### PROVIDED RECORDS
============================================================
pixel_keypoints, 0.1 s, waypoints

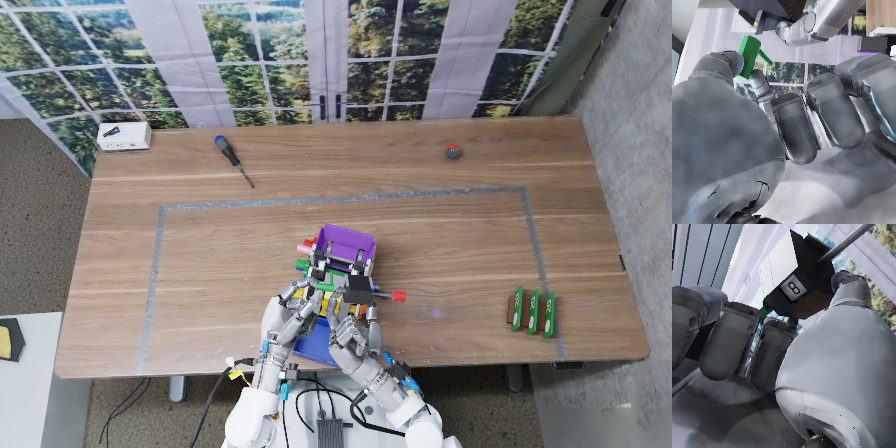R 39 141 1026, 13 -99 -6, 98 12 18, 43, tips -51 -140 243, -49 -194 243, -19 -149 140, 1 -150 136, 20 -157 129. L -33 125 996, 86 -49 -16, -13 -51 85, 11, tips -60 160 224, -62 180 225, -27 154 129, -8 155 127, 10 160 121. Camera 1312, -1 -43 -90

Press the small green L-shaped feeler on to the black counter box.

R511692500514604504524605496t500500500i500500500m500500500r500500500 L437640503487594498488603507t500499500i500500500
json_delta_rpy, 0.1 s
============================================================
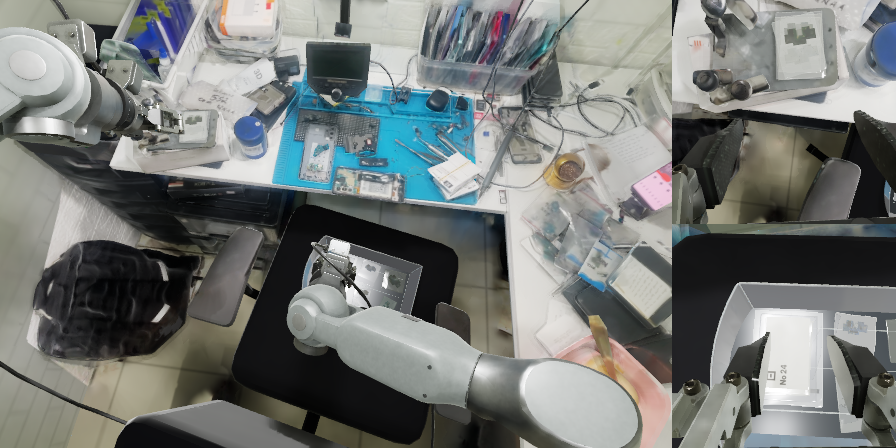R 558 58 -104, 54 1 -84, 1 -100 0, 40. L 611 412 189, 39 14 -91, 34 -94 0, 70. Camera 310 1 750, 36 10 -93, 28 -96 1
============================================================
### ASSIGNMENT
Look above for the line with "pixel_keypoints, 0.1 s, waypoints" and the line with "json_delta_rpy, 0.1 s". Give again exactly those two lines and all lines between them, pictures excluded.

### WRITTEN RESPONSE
pixel_keypoints, 0.1 s, waypoints

R 39 141 1026, 13 -99 -6, 98 12 18, 43, tips -51 -140 243, -49 -194 243, -19 -149 140, 1 -150 136, 20 -157 129. L -33 125 996, 86 -49 -16, -13 -51 85, 11, tips -60 160 224, -62 180 225, -27 154 129, -8 155 127, 10 160 121. Camera 1312, -1 -43 -90

Press the small green L-shaped feeler on to the black counter box.

R511692500514604504524605496t500500500i500500500m500500500r500500500 L437640503487594498488603507t500499500i500500500
json_delta_rpy, 0.1 s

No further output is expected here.